Thousands of people depend on property prices staying high — those thousands of people include those who bank with the four big banks. Minimum capital requirement proposals outlined by the Reserve Bank last year noted that its absolute worst-case scenario financial crisis for our four major banks involved a situation in which property prices crashed by 35 percent.

Fortunately, that scenario saw all the banks survive, but a 35 percent crash would only set Auckland house prices back to roughly 2014, when the KiwiBuild policy was already two years old and designed to address what was even then being described as a housing crisis. 

If RMA reform really could bring prices down, it could never be allowed to bring housing to what many would consider an affordable level, not least because if prices collapsed that far, there would be few banks left to offer buyers a mortgage. Remember, during the GFC, house prices only fell by 15.3 percent over the April 2007 to April 2011 period. A crisis of this magnitude would only set prices back to 2016 levels. 

Housing Minister Phil Twyford is inching towards a demand solution. At the end of 2018, he adjusted the HomeStart grant and Welcome Home Loan house price caps in areas outside the main centres. This was meant to drum up demand. A shared-equity scheme — when, or if it arrives, would further assist demand.

But demand only works if houses are built in the right areas. The story of KiwiBuild so far is riddled with unsold houses, built in unusual locations. Again, Collins’ argument for allowing the market to determine where development should take place has merit. If a house is going to be sold on the private market (even a restricted market, like the KiwiBuild ballot), it makes sense to allow the market to determine where that house should be built. 

Tywford knows this. It’s one of the arguments behind the public-private partnerships he uses in transport: that private capital helps determine where the best investment decisions can be made. KiwiBuild locations aren’t completely at the whim of the state — private developers submit proposals to the KiwiBuild unit, which then decides which ones to progress and which not, but greater market involvement could encourage houses to be built in more desirable areas. 
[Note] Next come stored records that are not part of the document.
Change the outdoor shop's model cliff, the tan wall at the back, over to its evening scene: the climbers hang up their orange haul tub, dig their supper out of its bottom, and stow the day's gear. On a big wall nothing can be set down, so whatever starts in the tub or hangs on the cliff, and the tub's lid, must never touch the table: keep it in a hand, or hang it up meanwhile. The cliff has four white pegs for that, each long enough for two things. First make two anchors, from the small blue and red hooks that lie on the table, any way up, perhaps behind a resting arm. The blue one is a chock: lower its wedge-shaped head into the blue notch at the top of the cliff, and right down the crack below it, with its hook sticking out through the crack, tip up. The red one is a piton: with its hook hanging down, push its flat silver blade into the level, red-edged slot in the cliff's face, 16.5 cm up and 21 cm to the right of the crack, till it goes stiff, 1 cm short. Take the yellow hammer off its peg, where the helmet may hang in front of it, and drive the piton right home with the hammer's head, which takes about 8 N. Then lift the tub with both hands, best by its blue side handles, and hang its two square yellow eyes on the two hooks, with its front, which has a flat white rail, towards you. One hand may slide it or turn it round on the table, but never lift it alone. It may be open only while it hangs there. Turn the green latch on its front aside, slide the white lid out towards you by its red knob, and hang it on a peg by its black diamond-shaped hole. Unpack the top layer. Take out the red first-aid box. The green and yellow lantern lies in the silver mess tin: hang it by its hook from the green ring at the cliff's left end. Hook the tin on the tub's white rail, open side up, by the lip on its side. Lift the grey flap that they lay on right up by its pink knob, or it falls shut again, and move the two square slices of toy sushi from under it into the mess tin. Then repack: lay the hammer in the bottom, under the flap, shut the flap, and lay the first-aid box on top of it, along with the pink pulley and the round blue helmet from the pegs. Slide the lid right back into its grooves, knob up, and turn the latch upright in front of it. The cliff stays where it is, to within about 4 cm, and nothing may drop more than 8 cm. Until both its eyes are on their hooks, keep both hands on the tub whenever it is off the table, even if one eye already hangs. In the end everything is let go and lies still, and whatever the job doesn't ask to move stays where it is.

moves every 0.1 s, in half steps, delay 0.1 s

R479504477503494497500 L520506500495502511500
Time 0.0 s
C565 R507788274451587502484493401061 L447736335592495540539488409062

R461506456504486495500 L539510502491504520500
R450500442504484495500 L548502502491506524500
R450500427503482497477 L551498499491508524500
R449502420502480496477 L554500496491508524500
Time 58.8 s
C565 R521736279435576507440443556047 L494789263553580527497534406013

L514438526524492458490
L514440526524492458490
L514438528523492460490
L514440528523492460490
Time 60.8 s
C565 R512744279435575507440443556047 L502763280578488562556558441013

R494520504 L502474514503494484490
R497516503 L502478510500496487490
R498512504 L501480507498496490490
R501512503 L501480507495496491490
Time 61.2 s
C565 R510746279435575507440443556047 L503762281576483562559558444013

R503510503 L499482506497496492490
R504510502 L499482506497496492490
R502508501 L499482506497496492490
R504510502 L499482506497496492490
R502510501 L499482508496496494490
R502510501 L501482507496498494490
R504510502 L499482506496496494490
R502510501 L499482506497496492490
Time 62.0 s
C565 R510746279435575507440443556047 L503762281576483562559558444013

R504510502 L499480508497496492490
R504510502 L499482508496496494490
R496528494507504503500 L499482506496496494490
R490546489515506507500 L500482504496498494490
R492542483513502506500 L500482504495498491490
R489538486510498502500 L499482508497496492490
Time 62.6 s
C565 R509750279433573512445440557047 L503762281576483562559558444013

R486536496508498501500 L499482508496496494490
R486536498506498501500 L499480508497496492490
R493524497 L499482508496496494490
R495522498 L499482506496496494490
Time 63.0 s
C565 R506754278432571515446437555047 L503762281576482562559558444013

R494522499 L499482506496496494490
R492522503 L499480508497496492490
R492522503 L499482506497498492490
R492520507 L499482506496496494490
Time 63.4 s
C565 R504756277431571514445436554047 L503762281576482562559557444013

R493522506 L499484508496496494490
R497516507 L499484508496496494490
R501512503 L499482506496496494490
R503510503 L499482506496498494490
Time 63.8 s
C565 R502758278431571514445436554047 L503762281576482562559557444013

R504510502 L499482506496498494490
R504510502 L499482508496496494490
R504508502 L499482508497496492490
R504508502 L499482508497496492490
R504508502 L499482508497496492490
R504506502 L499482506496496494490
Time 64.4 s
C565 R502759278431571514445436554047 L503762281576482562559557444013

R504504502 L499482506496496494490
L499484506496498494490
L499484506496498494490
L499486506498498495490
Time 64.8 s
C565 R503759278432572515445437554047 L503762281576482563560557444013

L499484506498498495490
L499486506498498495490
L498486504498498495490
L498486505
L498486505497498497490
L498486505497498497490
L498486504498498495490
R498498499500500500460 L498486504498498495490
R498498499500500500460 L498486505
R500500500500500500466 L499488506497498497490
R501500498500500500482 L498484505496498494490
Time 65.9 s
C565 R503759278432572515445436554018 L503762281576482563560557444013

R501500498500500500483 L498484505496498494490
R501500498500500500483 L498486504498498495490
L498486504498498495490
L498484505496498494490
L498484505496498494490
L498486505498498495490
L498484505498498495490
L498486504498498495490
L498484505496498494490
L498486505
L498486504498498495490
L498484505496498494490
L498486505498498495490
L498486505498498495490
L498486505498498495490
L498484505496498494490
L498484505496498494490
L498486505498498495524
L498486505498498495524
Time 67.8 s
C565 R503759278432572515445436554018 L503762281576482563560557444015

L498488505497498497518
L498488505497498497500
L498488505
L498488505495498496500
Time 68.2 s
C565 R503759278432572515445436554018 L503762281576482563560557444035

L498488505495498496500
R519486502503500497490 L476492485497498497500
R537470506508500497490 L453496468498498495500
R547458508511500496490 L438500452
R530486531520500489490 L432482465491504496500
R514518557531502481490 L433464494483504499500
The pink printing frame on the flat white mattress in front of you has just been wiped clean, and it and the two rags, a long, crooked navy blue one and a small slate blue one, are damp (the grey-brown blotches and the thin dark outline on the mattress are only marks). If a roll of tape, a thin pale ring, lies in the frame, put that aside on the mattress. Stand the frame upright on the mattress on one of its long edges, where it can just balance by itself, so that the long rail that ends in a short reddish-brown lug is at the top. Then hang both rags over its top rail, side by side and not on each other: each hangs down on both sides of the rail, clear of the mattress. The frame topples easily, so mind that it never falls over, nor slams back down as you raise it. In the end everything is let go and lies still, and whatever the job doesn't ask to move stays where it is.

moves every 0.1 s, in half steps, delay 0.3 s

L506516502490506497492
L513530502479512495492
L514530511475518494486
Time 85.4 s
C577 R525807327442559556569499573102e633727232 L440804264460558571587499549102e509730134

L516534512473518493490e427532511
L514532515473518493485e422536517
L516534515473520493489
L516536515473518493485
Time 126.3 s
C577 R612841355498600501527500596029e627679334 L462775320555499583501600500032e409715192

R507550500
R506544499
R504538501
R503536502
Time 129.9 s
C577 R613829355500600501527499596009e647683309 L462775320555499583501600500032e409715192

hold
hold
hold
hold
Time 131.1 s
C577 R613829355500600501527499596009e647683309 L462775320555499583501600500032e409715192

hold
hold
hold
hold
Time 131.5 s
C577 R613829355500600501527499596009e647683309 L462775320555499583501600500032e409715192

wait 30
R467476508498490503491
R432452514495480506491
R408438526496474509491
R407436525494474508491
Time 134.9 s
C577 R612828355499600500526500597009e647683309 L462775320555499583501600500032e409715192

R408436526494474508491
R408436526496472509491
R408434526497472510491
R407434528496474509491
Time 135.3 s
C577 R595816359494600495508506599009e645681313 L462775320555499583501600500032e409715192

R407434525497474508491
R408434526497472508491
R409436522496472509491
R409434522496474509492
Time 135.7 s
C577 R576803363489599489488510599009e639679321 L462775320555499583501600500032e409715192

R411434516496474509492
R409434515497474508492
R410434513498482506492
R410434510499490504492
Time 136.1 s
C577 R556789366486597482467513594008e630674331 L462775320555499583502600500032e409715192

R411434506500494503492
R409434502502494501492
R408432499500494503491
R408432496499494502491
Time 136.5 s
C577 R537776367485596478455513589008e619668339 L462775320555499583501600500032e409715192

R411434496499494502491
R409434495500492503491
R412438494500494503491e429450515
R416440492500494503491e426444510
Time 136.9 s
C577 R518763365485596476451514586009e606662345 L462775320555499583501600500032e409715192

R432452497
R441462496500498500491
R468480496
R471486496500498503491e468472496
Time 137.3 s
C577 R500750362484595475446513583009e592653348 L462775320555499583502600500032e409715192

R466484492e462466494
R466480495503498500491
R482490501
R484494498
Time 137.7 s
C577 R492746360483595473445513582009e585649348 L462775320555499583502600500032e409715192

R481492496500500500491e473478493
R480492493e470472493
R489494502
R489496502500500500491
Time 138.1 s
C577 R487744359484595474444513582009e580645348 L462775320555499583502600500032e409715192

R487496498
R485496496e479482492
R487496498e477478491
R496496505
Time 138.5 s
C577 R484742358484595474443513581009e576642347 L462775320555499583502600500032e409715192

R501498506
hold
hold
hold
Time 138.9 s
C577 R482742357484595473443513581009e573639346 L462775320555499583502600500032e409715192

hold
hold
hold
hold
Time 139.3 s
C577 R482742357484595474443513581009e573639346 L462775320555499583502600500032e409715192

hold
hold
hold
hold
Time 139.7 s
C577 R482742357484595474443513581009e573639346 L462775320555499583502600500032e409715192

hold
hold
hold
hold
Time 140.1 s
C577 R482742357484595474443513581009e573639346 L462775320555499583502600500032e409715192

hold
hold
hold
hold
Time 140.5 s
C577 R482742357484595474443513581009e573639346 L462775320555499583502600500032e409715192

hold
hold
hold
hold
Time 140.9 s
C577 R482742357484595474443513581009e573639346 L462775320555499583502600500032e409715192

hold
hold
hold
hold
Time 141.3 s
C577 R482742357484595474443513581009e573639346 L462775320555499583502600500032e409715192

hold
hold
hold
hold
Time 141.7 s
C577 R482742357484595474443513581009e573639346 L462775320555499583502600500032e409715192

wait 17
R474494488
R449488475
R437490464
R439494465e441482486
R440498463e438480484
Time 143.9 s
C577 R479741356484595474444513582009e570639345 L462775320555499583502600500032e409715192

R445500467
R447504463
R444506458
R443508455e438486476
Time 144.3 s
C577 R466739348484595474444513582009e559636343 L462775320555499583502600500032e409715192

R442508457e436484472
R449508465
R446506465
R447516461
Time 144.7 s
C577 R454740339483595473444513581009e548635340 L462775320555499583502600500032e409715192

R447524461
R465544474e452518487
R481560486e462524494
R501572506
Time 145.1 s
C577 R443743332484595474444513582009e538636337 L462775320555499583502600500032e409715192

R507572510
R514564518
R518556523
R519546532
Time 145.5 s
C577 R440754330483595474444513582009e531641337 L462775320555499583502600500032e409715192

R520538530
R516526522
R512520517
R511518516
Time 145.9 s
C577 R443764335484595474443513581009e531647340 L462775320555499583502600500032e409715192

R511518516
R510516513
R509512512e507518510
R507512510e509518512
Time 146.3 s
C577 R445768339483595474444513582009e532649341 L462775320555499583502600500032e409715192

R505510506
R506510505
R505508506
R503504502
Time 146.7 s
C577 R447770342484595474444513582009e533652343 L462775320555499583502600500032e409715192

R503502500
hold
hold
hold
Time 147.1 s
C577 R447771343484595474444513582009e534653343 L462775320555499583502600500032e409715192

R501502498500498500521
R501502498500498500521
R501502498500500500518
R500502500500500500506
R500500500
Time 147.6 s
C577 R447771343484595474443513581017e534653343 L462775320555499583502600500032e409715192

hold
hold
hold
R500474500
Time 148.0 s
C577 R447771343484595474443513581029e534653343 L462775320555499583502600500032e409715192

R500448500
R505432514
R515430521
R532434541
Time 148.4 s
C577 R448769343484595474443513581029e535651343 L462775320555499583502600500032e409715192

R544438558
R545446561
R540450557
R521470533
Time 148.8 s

KiwiBuild does have one ace in the hole. The private market, for all its merits, is terrible at building affordable homes. Fewer than 5 percent of new builds are priced in the bottom quartile of house prices. 

National’s Special Housing Areas tried to change that by incentivising affordable house construction, but were an epic failure. They built just 100 affordable homes in Auckland over three and a half years, making KiwiBuild look like a runaway success by comparison. 

The fact that must be dawning on New Zealanders, if it has not already, is that the housing crisis is just that: a crisis. There is no solution that will not involve some kind of sacrifice: either in the rights enjoyed by property owners through the RMA, or through the costs to the banking system of a downturn.